Abstract:The objective of few-shot object detection (FSOD) is to detect novel objects with few training samples. The core challenge of this task is how to construct a generalized feature space for novel categories with limited data on the basis of the base category space, which could adapt the learned detection model to unknown scenarios. However, limited by insufficient samples for novel categories, two issues still exist: (1) the features of the novel category are easily implicitly represented by the features of the base category, leading to inseparable classifier boundaries, (2) novel categories with fewer data are not enough to fully represent the distribution, where the model fine-tuning is prone to overfitting. To address these issues, we introduce the side information to alleviate the negative influences derived from the feature space and sample viewpoints and formulate a novel generalized feature representation learning method for FSOD. Specifically, we first utilize embedding side information to construct a knowledge matrix to quantify the semantic relationship between the base and novel categories. Then, to strengthen the discrimination between semantically similar categories, we further develop contextual semantic supervised contrastive learning which embeds side information.

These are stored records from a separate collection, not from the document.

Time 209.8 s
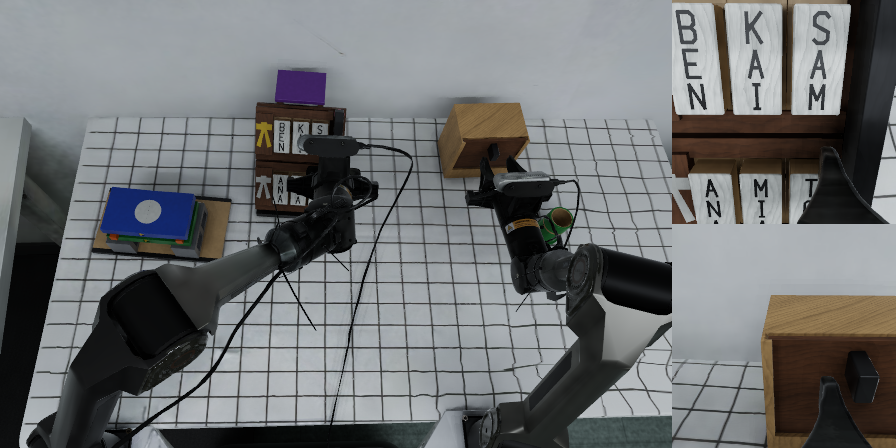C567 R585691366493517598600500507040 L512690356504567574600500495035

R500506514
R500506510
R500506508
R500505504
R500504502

Furthermore, to prevent overfitting problems caused by sparse samples, a side-information guided region-aware masked module is introduced to augment the diversity of samples, which finds and abandons biased information that discriminates between similar categories via counterfactual explanation, and refines the discriminative representation space further. Extensive experiments using ResNet and ViT backbones on PASCAL VOC, MS COCO, LVIS V1, FSOD-1K, and FSVOD-500 benchmarks demonstrate that our model outperforms the previous state-of-the-art methods, significantly improving the ability of FSOD in most shots/splits.